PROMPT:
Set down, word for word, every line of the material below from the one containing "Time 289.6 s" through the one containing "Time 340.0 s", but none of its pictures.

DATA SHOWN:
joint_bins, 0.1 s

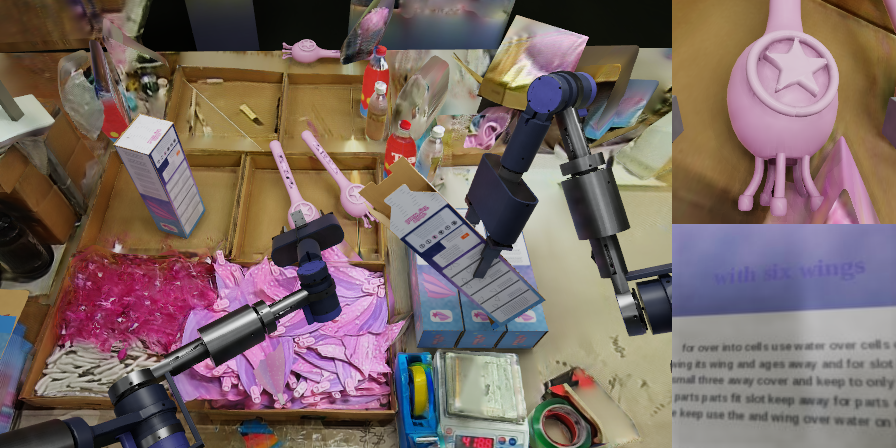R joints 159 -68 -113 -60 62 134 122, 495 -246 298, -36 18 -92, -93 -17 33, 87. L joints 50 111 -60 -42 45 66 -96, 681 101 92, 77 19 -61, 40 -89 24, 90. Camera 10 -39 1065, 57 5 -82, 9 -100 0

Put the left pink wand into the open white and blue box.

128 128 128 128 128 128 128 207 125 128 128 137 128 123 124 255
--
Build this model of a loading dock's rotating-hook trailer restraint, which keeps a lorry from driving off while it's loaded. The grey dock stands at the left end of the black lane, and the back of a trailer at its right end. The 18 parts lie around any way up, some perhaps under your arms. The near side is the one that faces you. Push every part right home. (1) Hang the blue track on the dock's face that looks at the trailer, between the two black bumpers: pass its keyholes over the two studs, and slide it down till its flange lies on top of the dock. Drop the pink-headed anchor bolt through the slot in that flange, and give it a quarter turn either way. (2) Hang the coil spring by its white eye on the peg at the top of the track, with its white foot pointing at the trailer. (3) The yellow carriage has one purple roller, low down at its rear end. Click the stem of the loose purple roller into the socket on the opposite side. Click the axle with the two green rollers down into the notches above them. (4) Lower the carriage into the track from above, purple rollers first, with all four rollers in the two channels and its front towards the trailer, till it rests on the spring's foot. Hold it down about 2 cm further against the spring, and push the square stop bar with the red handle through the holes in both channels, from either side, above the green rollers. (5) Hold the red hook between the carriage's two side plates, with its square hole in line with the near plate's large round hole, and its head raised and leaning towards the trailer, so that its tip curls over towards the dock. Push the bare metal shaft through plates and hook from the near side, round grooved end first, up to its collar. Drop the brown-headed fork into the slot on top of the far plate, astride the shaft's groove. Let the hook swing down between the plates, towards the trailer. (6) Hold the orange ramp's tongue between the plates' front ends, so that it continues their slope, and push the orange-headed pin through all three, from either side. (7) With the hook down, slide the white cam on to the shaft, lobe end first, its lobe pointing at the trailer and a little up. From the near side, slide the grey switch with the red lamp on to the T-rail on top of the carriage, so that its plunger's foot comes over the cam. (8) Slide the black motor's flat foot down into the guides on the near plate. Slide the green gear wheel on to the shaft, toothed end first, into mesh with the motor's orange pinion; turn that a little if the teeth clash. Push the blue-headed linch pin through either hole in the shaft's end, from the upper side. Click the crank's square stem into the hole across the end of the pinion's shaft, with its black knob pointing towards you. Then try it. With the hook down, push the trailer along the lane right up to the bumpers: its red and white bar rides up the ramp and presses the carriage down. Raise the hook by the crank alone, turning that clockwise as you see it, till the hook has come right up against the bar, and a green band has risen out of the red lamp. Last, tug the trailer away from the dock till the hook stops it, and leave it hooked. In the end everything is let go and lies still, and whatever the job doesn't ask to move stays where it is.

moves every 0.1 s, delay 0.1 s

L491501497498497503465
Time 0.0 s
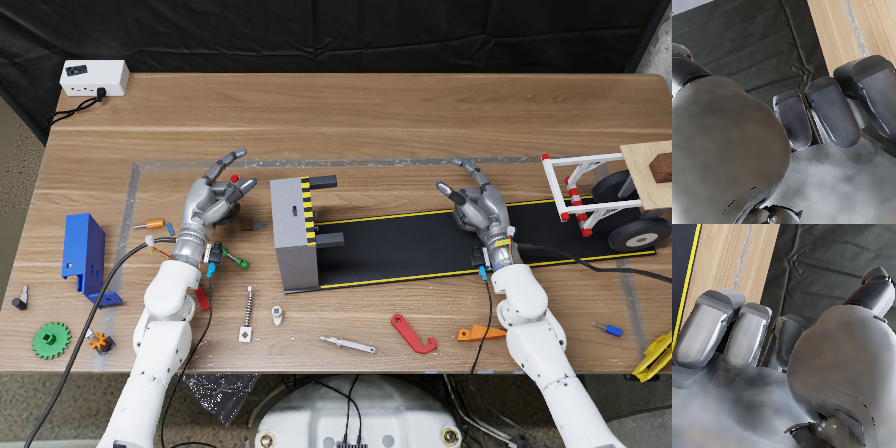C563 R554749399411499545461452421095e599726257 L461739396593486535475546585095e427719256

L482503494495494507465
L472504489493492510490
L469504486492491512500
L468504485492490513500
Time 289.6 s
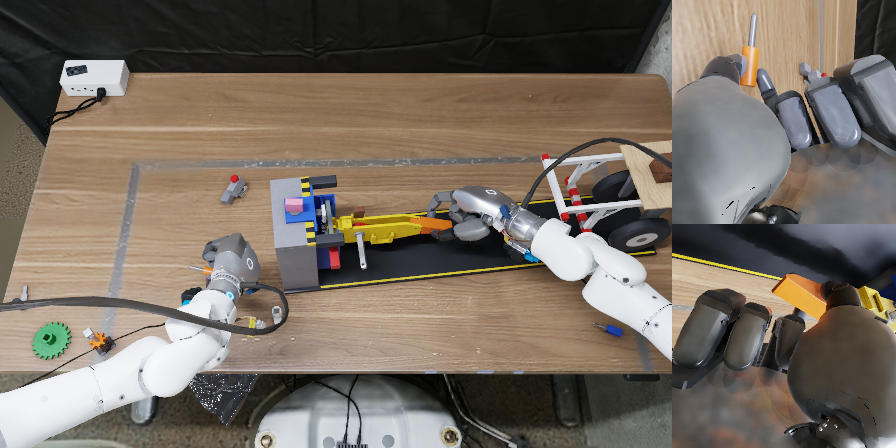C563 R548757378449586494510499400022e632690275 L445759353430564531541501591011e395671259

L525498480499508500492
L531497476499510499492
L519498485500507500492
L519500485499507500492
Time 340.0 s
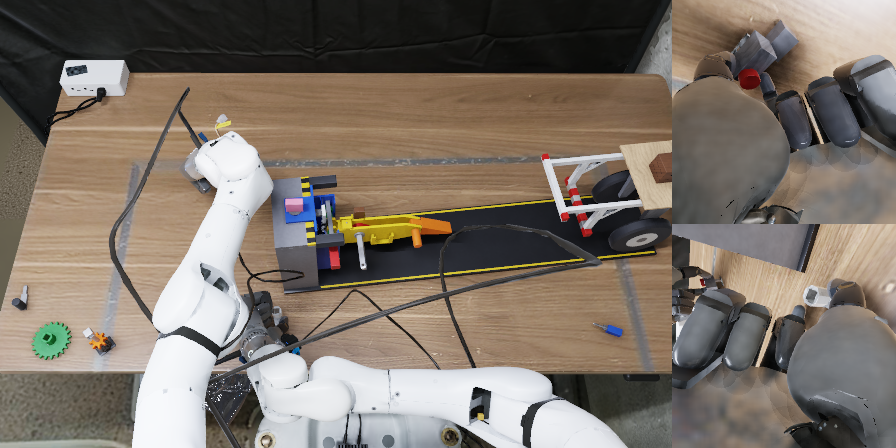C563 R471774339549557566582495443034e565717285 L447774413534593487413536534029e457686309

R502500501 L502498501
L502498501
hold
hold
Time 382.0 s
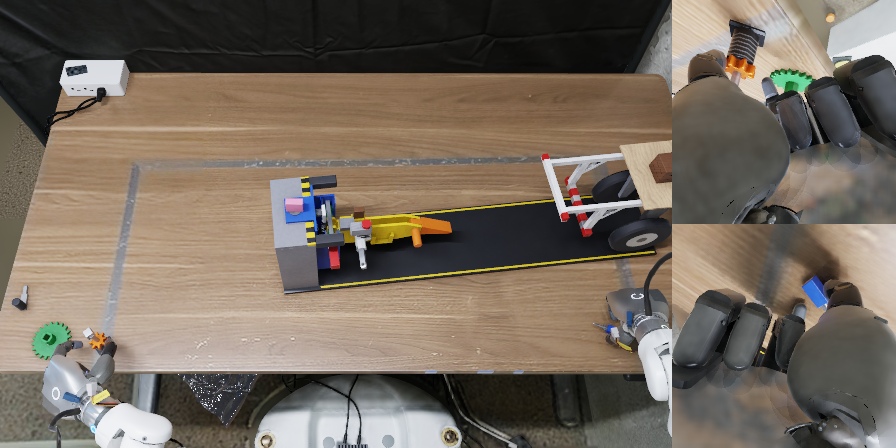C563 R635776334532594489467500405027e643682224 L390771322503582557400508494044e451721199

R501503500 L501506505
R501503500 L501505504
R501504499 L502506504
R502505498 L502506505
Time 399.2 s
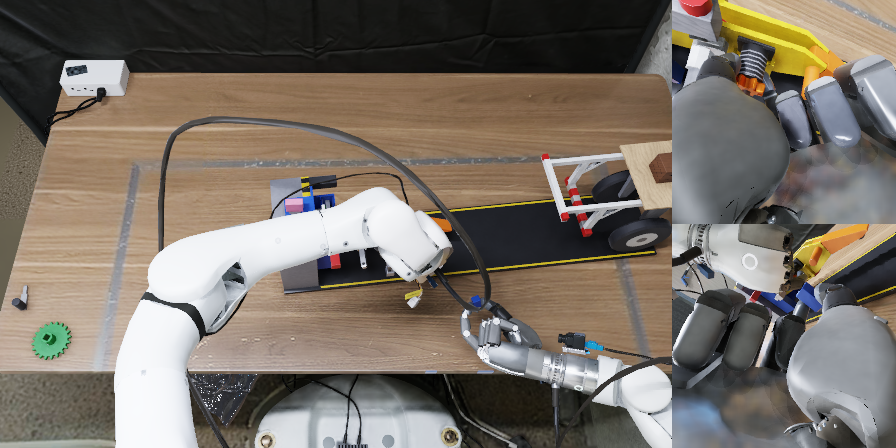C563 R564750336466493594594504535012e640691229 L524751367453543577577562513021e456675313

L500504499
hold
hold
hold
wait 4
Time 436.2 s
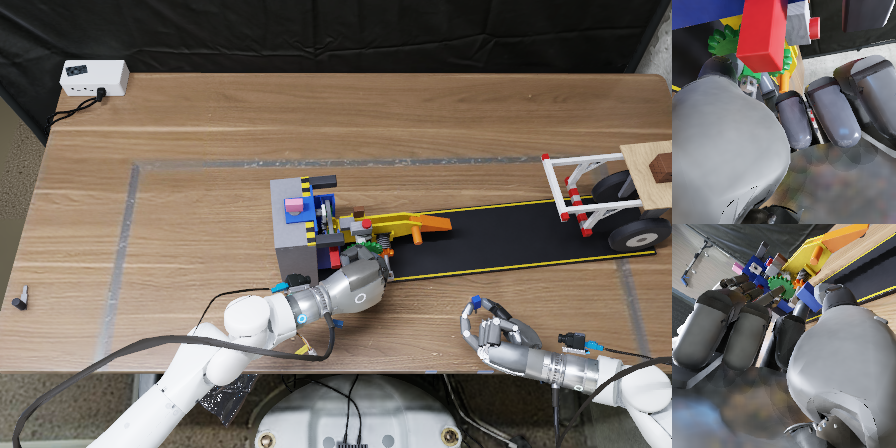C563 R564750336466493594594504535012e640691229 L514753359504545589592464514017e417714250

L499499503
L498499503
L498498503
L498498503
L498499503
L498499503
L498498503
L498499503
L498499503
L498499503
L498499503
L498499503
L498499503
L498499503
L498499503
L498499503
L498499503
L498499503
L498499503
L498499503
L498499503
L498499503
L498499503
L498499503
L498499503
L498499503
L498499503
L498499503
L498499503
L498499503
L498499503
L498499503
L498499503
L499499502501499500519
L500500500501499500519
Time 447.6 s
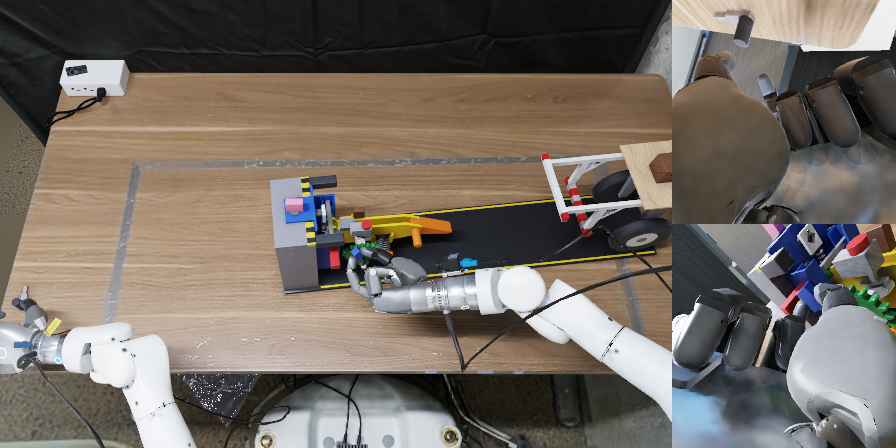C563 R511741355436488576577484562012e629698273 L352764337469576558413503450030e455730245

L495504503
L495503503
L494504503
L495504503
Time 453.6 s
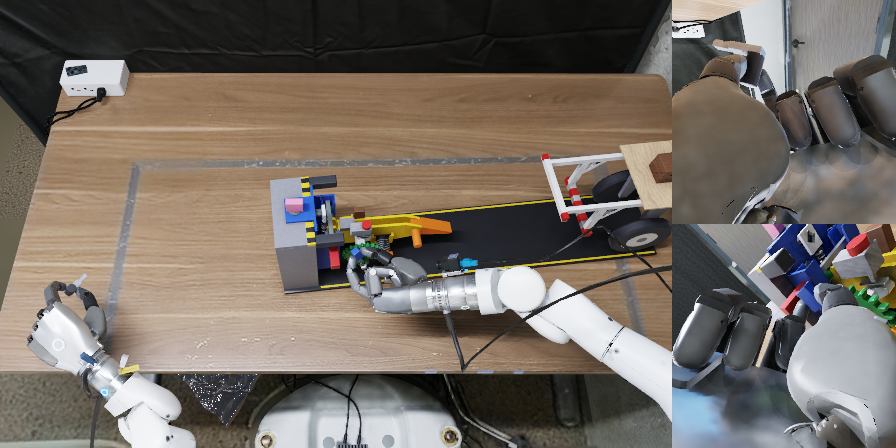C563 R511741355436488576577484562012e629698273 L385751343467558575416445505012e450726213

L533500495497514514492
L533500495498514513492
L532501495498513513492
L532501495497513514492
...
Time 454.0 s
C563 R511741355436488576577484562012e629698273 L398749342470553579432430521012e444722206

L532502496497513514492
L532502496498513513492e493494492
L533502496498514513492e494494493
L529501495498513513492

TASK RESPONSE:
Time 289.6 s
C563 R548757378449586494510499400022e632690275 L445759353430564531541501591011e395671259

L525498480499508500492
L531497476499510499492
L519498485500507500492
L519500485499507500492
Time 340.0 s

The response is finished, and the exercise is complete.